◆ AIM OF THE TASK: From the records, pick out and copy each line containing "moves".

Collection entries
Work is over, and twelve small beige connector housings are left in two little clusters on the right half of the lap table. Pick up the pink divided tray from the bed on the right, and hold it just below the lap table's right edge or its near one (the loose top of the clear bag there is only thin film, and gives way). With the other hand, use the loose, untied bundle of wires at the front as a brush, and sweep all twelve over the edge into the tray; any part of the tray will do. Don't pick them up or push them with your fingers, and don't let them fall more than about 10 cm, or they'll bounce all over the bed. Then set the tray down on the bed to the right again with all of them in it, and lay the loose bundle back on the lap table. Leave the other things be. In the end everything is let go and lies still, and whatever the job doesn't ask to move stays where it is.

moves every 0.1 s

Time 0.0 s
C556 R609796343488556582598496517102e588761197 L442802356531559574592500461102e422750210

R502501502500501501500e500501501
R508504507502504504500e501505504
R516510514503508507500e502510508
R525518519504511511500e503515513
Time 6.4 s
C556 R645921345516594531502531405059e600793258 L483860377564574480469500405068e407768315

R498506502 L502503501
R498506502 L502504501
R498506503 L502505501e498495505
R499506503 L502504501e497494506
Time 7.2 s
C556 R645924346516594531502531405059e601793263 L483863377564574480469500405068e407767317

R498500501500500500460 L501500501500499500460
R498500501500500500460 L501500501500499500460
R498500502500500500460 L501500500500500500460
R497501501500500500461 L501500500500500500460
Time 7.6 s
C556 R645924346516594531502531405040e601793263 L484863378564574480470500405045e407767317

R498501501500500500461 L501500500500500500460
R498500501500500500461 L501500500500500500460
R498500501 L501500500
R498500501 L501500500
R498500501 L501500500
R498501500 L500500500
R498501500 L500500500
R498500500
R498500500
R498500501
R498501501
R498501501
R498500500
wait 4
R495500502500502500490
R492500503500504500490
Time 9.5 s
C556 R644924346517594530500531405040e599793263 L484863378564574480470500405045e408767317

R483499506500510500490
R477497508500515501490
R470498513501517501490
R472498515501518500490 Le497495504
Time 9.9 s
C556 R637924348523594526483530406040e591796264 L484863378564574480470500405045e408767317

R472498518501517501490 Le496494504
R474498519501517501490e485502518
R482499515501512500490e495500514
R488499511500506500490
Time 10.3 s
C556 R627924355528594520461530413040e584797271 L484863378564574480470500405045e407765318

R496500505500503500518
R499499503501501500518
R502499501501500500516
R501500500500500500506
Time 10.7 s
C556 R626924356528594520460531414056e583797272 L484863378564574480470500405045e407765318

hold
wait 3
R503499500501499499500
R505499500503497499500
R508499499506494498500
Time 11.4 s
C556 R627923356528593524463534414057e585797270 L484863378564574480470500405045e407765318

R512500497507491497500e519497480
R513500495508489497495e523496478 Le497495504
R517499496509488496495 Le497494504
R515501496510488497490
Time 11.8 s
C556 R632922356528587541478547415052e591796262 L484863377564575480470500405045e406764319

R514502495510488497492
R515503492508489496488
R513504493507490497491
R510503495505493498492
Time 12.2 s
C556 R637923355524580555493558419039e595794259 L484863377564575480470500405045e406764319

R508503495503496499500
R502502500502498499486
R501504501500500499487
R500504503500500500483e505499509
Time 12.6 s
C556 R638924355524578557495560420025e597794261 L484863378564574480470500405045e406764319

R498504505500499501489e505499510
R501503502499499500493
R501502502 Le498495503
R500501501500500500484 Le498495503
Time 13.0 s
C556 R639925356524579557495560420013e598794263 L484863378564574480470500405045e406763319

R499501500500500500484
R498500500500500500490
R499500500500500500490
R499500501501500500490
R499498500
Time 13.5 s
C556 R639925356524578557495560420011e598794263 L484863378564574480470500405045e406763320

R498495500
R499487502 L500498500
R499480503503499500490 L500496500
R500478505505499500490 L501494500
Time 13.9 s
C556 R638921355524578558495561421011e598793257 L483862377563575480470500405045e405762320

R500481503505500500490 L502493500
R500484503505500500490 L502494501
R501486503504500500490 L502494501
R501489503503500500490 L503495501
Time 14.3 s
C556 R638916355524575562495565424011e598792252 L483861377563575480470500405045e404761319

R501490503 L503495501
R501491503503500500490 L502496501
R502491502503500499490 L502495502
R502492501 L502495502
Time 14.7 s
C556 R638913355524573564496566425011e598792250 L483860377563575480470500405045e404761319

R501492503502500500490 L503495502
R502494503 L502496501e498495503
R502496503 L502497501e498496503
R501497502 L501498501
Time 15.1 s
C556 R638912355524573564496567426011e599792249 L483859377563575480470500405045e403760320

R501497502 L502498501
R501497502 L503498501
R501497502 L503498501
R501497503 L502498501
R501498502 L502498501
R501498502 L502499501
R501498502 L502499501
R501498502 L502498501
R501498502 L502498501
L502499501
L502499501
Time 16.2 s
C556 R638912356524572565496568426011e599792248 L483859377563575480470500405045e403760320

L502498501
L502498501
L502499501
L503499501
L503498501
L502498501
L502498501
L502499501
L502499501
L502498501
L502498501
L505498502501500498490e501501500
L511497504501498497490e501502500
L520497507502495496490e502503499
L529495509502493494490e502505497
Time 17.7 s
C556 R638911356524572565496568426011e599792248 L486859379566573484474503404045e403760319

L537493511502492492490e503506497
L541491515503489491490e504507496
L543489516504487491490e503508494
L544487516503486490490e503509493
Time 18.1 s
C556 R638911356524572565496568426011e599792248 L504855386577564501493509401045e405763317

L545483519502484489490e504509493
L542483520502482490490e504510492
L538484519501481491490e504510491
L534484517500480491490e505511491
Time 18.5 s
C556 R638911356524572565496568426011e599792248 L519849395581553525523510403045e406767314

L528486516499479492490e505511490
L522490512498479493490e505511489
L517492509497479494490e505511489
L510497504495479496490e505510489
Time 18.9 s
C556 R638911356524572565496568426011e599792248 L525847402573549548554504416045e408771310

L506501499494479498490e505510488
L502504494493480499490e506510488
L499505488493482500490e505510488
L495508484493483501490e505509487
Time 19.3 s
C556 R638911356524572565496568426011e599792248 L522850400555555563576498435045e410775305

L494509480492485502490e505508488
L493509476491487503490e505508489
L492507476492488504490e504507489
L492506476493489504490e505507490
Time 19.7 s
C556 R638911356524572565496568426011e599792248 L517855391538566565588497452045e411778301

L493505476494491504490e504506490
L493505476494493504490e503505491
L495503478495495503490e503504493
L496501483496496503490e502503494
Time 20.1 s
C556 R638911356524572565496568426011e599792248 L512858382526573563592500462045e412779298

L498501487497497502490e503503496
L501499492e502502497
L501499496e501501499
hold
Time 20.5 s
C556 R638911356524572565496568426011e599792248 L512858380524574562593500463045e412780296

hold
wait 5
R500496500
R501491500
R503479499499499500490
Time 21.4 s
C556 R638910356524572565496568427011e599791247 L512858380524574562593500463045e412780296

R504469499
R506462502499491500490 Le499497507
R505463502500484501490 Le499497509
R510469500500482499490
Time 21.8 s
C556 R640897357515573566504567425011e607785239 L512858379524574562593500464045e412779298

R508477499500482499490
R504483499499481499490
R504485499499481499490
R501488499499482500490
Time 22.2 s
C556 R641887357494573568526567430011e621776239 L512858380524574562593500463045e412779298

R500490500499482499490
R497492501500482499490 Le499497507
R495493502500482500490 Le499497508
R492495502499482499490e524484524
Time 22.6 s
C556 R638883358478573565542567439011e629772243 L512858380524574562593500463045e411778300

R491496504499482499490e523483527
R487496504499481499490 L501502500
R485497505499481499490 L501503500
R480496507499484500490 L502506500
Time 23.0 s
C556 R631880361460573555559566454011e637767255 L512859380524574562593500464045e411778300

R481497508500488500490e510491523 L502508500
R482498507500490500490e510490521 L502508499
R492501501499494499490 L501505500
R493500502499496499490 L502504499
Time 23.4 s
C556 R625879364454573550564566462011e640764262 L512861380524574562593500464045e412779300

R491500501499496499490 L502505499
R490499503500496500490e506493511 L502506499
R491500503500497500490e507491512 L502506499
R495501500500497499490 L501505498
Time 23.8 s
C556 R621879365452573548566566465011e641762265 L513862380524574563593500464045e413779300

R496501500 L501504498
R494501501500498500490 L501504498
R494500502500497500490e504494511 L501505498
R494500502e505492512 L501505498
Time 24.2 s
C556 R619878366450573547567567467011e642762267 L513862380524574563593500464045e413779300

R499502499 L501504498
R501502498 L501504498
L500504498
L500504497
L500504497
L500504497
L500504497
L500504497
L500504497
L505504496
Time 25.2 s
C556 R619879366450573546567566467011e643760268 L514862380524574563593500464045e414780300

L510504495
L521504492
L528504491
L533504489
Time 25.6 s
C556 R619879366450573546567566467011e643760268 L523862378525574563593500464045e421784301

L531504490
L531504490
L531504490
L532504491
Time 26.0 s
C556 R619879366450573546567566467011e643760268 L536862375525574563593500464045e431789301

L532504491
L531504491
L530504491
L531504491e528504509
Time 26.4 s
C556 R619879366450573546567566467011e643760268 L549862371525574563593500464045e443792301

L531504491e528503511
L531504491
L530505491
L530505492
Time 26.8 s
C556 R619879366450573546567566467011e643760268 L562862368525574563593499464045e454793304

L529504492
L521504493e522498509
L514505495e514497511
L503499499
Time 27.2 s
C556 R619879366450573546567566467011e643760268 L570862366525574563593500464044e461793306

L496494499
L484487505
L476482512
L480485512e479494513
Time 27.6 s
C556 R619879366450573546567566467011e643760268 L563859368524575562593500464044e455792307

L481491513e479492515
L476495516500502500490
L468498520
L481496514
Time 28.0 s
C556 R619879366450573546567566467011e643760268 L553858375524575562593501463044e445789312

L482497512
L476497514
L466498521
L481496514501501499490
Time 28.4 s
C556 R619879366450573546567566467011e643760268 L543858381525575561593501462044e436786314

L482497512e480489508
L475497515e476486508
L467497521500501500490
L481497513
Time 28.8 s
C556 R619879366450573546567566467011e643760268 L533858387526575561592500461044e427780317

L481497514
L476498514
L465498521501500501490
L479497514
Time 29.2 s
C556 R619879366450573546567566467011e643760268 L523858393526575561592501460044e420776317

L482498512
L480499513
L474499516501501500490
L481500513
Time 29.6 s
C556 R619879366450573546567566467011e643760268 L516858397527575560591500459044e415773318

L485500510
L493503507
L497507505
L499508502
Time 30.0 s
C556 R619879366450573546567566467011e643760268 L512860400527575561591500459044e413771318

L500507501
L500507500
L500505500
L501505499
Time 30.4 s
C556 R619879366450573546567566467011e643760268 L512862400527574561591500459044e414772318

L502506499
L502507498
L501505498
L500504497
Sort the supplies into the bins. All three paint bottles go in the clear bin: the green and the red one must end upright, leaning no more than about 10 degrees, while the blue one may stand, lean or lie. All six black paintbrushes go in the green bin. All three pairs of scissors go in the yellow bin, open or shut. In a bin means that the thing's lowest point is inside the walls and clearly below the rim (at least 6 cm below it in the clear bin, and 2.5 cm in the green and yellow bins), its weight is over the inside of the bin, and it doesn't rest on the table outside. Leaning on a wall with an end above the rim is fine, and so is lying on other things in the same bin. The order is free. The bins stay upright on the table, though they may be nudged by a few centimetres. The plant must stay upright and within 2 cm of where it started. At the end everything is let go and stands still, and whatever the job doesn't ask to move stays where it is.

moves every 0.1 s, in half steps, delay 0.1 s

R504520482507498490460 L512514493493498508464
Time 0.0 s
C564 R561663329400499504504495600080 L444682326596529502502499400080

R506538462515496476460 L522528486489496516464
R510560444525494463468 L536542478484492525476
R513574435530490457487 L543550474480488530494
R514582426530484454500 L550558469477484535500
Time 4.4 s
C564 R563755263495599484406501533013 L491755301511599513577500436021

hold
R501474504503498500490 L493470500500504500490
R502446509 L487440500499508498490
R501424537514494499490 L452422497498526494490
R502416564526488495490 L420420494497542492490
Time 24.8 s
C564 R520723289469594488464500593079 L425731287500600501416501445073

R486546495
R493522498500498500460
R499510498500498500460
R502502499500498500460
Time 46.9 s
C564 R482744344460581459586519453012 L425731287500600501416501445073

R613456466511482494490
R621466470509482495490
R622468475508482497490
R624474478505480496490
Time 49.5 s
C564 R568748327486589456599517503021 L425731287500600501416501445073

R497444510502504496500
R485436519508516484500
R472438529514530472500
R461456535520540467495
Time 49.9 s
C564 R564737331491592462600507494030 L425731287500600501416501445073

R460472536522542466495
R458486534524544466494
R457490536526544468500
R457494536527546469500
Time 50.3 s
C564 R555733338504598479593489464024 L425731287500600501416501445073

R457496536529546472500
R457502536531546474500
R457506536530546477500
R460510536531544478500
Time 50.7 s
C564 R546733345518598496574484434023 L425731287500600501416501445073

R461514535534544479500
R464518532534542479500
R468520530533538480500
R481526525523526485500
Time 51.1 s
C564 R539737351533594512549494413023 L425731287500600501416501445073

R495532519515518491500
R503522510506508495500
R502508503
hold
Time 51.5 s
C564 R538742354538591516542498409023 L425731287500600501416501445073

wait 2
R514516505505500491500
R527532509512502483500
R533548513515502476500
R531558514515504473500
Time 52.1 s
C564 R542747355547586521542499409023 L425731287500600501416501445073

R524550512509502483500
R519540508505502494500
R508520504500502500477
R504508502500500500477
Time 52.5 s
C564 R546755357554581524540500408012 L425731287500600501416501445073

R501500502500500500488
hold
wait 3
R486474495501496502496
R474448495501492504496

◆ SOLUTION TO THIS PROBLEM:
moves every 0.1 s
moves every 0.1 s, in half steps, delay 0.1 s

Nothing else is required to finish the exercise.